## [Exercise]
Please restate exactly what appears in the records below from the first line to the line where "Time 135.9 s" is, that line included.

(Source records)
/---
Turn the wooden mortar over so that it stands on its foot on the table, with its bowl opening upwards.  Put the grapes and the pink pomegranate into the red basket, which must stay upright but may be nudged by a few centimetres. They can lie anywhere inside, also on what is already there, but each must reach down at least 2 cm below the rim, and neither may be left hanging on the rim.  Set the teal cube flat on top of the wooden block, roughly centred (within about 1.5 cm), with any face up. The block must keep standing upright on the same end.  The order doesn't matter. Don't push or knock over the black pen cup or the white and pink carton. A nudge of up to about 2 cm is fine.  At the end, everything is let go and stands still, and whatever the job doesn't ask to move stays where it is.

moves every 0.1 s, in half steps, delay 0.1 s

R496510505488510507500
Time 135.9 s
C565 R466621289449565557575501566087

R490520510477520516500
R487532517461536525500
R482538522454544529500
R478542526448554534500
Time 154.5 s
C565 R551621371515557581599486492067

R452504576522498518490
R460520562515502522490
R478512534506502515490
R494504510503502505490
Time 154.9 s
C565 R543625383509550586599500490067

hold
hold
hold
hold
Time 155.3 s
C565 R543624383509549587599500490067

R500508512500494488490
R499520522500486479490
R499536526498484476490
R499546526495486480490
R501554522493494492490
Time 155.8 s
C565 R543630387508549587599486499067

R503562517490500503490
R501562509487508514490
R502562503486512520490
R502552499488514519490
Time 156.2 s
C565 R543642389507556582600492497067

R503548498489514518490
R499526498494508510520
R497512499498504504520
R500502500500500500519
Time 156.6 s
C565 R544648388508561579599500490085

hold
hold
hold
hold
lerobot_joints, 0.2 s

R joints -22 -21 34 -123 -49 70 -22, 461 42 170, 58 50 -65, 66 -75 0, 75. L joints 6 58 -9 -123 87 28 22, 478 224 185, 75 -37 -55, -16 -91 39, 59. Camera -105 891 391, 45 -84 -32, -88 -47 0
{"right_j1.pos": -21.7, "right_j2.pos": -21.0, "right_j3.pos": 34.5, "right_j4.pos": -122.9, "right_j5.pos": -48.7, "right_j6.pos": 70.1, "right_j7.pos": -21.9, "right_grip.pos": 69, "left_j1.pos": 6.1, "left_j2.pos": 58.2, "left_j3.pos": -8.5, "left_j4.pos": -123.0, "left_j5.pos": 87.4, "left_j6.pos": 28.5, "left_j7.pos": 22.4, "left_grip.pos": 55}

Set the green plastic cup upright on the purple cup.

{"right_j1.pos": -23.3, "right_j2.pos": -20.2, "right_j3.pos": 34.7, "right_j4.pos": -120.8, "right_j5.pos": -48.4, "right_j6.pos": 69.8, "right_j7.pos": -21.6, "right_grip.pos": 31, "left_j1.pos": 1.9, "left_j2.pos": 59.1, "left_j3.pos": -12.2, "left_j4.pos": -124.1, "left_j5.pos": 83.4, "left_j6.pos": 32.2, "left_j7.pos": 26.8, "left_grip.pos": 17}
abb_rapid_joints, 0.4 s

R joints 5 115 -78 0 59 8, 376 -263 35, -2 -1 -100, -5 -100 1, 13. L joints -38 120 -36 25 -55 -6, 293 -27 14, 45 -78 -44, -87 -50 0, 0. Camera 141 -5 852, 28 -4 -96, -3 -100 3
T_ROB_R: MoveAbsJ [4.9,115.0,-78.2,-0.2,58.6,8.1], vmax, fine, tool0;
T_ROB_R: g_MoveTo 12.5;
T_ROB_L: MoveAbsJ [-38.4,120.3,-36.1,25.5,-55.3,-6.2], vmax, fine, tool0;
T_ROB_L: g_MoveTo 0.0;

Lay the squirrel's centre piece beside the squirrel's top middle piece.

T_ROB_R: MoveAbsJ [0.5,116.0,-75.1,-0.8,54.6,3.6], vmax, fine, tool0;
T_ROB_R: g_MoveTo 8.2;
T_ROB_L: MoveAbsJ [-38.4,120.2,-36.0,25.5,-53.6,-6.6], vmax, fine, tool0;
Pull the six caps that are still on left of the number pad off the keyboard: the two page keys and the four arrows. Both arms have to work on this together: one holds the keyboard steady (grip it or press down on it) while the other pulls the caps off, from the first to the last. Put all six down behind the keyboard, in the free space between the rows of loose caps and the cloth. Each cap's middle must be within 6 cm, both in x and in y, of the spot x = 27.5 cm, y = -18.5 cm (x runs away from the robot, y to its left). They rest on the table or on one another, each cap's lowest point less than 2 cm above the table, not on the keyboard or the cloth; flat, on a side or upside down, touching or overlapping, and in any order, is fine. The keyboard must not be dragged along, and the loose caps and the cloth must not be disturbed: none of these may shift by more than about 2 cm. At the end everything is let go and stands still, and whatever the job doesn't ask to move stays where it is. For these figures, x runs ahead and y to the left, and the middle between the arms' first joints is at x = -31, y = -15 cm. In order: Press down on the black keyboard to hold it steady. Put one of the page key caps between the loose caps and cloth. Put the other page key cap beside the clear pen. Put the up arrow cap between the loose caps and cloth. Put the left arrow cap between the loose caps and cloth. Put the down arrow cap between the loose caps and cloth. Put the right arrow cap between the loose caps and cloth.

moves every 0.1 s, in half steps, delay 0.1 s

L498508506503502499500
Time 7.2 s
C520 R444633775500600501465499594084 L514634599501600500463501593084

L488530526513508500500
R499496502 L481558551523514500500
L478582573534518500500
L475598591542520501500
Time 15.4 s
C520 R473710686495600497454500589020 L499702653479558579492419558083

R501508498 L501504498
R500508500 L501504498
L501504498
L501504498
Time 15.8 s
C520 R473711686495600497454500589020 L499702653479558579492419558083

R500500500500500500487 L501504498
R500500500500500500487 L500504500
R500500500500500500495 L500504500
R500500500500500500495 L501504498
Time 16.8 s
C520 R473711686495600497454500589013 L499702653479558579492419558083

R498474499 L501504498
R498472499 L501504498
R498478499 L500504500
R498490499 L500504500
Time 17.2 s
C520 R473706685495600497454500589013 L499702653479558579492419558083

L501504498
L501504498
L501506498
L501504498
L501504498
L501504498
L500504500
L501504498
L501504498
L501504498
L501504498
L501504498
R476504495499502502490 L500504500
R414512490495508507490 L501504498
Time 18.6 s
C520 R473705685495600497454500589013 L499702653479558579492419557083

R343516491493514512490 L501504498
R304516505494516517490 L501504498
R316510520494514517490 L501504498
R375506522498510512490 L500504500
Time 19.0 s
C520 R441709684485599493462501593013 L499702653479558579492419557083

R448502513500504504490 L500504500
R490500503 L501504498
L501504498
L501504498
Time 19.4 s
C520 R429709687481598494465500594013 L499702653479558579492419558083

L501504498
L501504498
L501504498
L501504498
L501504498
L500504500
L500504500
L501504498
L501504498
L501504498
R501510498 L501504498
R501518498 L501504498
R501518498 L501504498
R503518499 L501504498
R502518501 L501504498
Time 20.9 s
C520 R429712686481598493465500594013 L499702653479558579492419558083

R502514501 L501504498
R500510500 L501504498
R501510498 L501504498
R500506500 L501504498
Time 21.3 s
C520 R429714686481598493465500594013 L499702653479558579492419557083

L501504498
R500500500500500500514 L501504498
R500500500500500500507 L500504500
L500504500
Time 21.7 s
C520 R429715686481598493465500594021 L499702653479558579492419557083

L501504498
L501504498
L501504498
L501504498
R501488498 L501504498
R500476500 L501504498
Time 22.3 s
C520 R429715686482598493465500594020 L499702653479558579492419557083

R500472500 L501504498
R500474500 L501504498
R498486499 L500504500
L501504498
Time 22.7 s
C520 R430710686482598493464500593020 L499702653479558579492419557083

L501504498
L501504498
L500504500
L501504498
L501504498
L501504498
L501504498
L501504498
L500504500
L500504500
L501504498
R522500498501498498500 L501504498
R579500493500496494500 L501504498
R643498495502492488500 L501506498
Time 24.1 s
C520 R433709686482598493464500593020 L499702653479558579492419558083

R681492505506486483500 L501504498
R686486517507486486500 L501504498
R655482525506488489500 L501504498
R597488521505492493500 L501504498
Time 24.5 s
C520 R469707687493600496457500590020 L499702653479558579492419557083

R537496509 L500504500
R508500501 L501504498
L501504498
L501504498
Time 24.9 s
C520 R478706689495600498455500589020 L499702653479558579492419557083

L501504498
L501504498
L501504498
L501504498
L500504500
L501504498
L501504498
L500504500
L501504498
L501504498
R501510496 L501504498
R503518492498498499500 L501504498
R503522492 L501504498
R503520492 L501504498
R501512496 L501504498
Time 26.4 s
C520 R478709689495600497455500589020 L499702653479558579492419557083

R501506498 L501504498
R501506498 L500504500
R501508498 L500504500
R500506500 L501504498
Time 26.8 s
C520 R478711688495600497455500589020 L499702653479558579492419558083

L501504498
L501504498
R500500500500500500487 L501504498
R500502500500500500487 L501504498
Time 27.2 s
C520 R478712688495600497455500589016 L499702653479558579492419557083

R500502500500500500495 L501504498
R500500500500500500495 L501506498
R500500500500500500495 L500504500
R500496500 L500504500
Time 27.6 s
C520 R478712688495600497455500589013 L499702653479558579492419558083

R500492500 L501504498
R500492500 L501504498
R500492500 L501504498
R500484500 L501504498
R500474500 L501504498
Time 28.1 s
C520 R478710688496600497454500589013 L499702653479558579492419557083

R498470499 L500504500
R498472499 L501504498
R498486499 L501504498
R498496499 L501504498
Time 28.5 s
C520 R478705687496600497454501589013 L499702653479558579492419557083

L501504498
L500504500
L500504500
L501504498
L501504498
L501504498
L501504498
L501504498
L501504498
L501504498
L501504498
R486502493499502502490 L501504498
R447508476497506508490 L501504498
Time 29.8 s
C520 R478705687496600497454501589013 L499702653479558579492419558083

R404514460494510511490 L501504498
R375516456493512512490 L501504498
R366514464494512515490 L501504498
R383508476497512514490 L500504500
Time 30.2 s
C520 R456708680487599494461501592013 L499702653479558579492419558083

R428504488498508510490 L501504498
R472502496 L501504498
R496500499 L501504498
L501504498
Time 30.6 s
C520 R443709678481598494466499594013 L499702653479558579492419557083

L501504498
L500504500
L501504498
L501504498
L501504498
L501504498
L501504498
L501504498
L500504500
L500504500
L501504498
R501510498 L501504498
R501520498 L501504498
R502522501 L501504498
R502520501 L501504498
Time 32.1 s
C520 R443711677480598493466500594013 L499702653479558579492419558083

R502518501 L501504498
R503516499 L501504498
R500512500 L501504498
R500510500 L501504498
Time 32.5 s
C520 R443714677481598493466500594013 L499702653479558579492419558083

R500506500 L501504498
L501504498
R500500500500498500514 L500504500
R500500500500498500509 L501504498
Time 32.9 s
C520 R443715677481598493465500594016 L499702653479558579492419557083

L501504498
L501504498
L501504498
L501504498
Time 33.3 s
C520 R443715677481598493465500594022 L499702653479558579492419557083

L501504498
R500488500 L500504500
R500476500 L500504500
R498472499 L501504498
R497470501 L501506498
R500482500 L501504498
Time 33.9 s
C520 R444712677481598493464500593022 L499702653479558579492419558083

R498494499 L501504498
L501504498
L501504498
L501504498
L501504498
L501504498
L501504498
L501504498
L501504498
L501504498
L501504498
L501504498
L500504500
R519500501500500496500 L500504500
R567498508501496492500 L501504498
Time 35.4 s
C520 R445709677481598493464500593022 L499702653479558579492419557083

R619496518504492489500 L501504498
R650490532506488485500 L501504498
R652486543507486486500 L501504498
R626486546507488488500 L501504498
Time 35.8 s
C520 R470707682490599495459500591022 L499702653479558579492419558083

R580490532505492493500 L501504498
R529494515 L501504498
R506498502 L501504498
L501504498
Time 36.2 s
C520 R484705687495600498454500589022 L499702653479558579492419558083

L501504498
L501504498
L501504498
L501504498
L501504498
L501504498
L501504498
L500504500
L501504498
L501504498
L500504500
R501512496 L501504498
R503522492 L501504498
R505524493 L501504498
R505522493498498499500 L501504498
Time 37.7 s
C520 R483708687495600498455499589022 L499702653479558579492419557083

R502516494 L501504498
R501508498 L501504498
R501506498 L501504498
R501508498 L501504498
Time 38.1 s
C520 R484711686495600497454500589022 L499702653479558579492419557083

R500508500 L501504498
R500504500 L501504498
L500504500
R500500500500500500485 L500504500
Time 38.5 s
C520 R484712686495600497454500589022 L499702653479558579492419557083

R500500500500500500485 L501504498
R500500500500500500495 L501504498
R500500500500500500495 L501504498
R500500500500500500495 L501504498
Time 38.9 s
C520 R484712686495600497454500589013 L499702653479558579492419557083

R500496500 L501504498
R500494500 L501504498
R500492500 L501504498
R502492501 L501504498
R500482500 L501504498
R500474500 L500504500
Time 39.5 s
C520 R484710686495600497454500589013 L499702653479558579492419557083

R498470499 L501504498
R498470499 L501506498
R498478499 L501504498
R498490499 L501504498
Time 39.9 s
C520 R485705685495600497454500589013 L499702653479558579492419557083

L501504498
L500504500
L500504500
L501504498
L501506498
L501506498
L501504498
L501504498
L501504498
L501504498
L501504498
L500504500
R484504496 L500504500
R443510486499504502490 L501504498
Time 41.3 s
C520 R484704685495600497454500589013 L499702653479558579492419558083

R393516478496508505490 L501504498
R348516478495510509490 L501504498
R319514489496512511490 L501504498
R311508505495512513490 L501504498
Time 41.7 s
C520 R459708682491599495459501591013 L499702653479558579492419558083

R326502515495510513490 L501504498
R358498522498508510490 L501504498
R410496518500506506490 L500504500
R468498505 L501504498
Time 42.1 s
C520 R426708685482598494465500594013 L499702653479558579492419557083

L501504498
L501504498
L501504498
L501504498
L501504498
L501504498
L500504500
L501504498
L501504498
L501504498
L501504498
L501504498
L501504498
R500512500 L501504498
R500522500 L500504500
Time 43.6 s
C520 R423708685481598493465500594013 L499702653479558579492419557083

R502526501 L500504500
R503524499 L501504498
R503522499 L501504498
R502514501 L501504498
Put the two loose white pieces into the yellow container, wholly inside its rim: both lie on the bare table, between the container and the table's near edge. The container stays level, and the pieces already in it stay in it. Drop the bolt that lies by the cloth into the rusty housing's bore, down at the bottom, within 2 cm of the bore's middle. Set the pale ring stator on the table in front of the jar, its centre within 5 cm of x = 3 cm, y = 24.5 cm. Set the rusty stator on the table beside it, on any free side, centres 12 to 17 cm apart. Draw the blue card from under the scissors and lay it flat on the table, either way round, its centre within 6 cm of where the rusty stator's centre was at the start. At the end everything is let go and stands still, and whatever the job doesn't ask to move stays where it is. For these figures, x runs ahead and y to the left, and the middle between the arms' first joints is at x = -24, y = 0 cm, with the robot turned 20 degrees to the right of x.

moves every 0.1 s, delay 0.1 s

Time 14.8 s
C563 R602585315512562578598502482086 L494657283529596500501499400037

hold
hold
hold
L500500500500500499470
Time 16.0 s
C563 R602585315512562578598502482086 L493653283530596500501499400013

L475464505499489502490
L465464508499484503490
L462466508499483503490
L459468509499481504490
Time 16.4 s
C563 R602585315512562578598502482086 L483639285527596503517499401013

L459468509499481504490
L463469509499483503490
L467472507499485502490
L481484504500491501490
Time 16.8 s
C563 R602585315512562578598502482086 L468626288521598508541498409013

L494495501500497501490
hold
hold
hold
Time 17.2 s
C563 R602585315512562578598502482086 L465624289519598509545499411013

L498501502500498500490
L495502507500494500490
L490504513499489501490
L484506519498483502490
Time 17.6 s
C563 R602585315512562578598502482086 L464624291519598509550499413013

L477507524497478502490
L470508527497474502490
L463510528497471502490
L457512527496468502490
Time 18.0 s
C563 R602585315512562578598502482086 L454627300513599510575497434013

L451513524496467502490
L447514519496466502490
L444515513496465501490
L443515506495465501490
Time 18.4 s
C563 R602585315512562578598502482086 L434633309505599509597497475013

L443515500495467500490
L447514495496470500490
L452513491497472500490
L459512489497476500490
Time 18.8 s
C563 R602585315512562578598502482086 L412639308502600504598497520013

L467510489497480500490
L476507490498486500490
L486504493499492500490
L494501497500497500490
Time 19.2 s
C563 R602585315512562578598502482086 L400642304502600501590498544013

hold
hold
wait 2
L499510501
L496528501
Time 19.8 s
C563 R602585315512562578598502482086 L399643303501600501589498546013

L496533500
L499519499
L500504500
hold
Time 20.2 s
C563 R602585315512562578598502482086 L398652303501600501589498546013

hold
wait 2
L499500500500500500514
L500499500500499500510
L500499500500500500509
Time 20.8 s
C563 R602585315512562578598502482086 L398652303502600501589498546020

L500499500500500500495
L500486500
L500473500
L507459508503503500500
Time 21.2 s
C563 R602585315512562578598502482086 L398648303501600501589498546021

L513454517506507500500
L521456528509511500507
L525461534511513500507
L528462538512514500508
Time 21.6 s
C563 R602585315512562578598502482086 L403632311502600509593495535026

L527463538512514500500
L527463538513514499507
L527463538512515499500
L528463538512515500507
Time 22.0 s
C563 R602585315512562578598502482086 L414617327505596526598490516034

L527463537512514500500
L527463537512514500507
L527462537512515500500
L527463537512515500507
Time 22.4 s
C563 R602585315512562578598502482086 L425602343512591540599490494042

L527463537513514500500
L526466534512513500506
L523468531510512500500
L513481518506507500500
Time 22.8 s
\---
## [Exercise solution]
Turn the wooden mortar over so that it stands on its foot on the table, with its bowl opening upwards.  Put the grapes and the pink pomegranate into the red basket, which must stay upright but may be nudged by a few centimetres. They can lie anywhere inside, also on what is already there, but each must reach down at least 2 cm below the rim, and neither may be left hanging on the rim.  Set the teal cube flat on top of the wooden block, roughly centred (within about 1.5 cm), with any face up. The block must keep standing upright on the same end.  The order doesn't matter. Don't push or knock over the black pen cup or the white and pink carton. A nudge of up to about 2 cm is fine.  At the end, everything is let go and stands still, and whatever the job doesn't ask to move stays where it is.

moves every 0.1 s, in half steps, delay 0.1 s

R496510505488510507500
Time 135.9 s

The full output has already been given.